Daniel tirou a camiseta primeiro, depois ajudou Tiago a tirar a regata. Pele contra pele, peitos colados, respirações já aceleradas. Beijaram-se devagar, sentados na beirada da cama. Línguas se encontrando, mãos explorando costas, nuca, barriga. Daniel desceu os beijos pelo pescoço de Tiago, mordiscando de leve a clavícula, depois chupou os mamilos até Tiago gemer baixo, arqueando as costas.

— Deita de bruços — Daniel murmurou contra a pele, voz rouca e baixa.

Tiago obedeceu. Deitou de bruços no meio da cama, rosto virado para o lado, braços dobrados sob o travesseiro. Daniel tirou o short dele devagar, junto com a cueca. A bunda macia ficou exposta, pele clara brilhando à luz fraca. Daniel se posicionou atrás, entre as pernas abertas de Tiago.

Primeiro veio o carinho. Mãos grandes massageando as nádegas, abrindo devagar, polegar circulando a entrada rosada. Tiago respirou fundo, corpo tenso de expectativa.

— Relaxa, amor… eu vou devagar. Muito devagar.

Daniel pegou o lubrificante na mesinha de cabeceira — um tubo pequeno que ele tinha comprado na cidade dias antes, sem dizer nada. Espremeu uma quantidade generosa nos dedos, aqueceu entre as palmas, depois levou à entrada de Tiago. Circulou devagar, pressionando de leve, sem entrar ainda. Tiago gemeu, quadris se movendo instintivamente para trás.

— Isso… assim… deixa eu entrar.

O dedo médio entrou devagar, só a primeira falange. Tiago apertou ao redor, gemendo rouco. Daniel parou, esperando. Depois começou a mexer devagar, entrando e saindo, girando de leve. Quando sentiu o anel relaxar, adicionou o segundo dedo. Tesoura suave, abrindo, preparando.

Tiago empurrava para trás, gemendo mais alto.

— Daniel… por favor… mais…

Daniel sorriu contra as costas dele, beijando a coluna enquanto os dedos entravam mais fundo, curvando para cima, procurando o ponto. Quando encontrou a próstata, Tiago arqueou inteiro, gemido alto escapando.

— Caralho… aí…

Daniel continuou massageando devagar, dedos entrando e saindo, lubrificando tudo. Tiago estava aberto, molhado, tremendo de tesão. O pau dele duro contra o lençol, pingando pré-gozo.
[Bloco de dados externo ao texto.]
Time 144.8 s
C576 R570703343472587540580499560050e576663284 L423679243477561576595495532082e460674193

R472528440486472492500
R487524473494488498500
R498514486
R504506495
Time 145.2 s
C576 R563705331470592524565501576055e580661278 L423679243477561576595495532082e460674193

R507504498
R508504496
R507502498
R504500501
Daniel tirou os dedos devagar. Tiago gemeu de vazio.

— Fica de quatro.

Tiago obedeceu, joelhos e mãos na cama, bunda empinada. Daniel se ajoelhou atrás, tirando a própria cueca. O pau grosso, 20 centímetros, estava duro ao máximo, veias pulsando, cabeça brilhando de pré-gozo. Ele passou lubrificante generoso na haste inteira, masturbando devagar, depois na entrada de Tiago.

Encostou a cabeça na entrada. Pressionou de leve.
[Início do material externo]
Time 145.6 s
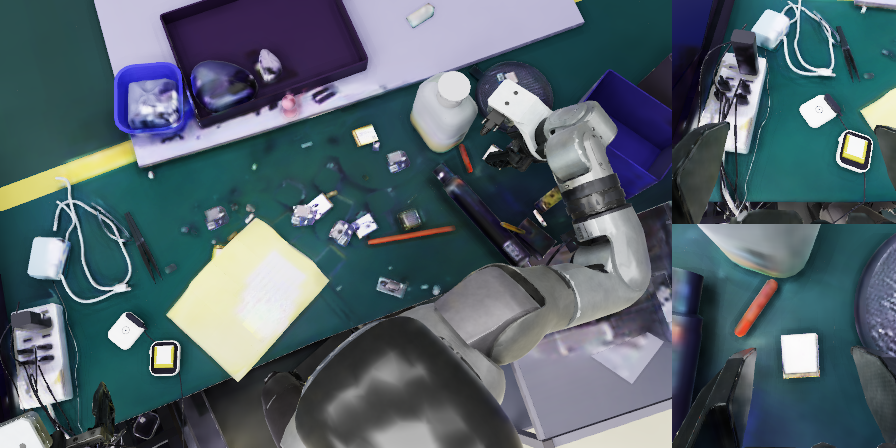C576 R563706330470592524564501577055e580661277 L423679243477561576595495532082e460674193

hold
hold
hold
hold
— Respira fundo… solta… eu paro se doer.

Tiago respirou fundo. Daniel empurrou devagar. A cabeça entrou, esticando o anel. Tiago gemeu alto, mistura de dor e prazer. Daniel parou, só a cabeça dentro, mãos nos quadris de Tiago, acariciando.

— Tá tudo bem?

— Tá… continua… devagar…

Daniel avançou mais um centímetro. Outro. Tiago apertava ao redor, gemendo. Daniel entrava devagar, sentindo o calor apertado envolver o pau inteiro. Quando os quadris colaram na bunda macia de Tiago, os dois gemeram juntos.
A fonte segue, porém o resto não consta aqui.